Algunos críticos resaltaron la falta de fidelidad a Cocteau, sobre todo en lo que respecta al final de la historia, que termina así: «Date prisa. Adelante. ¡Corten! ¡Corte rápido! ¡Corten! Te quiero, te quiero, te quiero, te quiero, te quiero ……………….. (El receptor cae al suelo)». El espectador intuye las patéticas secuelas de una vida rota y enteramente dedicada a desgarrarse, sugiriendo el dramaturgo que «la actriz diera la impresión de desangrarse, de perder la sangre, como un animal que cojea, de terminar el acto en una habitación llena de sangre». En la película de Almodóvar, en cambio, la mujer abandonada opta por transformar el desgarro en un «corte limpio», lo que no había logrado con el hacha, pero que materializa con el fuego. Su gesto incendiario, al que su examante asiste desde la distancia, es acorde con su deseo de borrar definitivamente los restos de su amor perdido, huellas fantasmales de un pasado que había permanecido indeleble hasta entonces: «Soy yo quien arde, mi amor”.

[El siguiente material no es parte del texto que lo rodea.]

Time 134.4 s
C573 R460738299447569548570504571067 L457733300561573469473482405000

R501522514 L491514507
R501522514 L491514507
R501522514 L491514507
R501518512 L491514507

Por muy doloroso que sea, es ella quien toma la iniciativa de poner fin a la conversación («Cuelgo. Tengo que aprender a colgar, cariño») y de volver a tomar su destino en sus manos, liberada del mortificante vínculo, tirando el teléfono. Rompe la situación de encierro, psíquico y material, que la última secuencia materializa con su salida al exterior tras un largo huis clos, vestida con un último traje, cuyo carácter informal contrasta con el incómodo vestido de Balenciaga de la primera secuencia. El soliloquio se convierte en un diálogo cómplice con el perro, subrayado por un elocuente intercambio de miradas. Las palabras que le dice reflejan su plena conciencia de que aún le queda un largo camino por recorrer para alcanzar el olvido: «Más vale que te hagas a la idea de que vamos a llorar juntos». Pero es a este precio que puede finalmente retomar las riendas de su vida, con un recobrado sentido del humor y un compañero de infortunio.

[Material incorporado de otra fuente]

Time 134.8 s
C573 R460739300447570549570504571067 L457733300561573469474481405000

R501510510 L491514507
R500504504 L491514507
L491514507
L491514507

La transformación que hace el cineasta del final de la historia corresponde a una actualización de la obra, casi cien años después de su estreno. Si el dolor de la ruptura amorosa sigue siendo actual, lo que no lo es tanto es la dependencia social de la mujer respecto al hombre, o al menos su aceptación. El sentido de la vida de la protagonista no está determinado exclusivamente por la mirada masculina de su amante. En el fuera de campo de este final, el espectador puede imaginar una secuela de resiliencia que se apoyará en otros elementos ricos y múltiples que ella había mencionado al principio del recurso, cuando fingía indiferencia: «lanzarse al trabajo», al ocio (restaurante, teatro, compras), o a ver a sus amigos. Con esta elección, el cineasta opta por deconstruir los estereotipos de género en torno a la «mujer rota», necesariamente derrotada. Sin temor a ser infiel.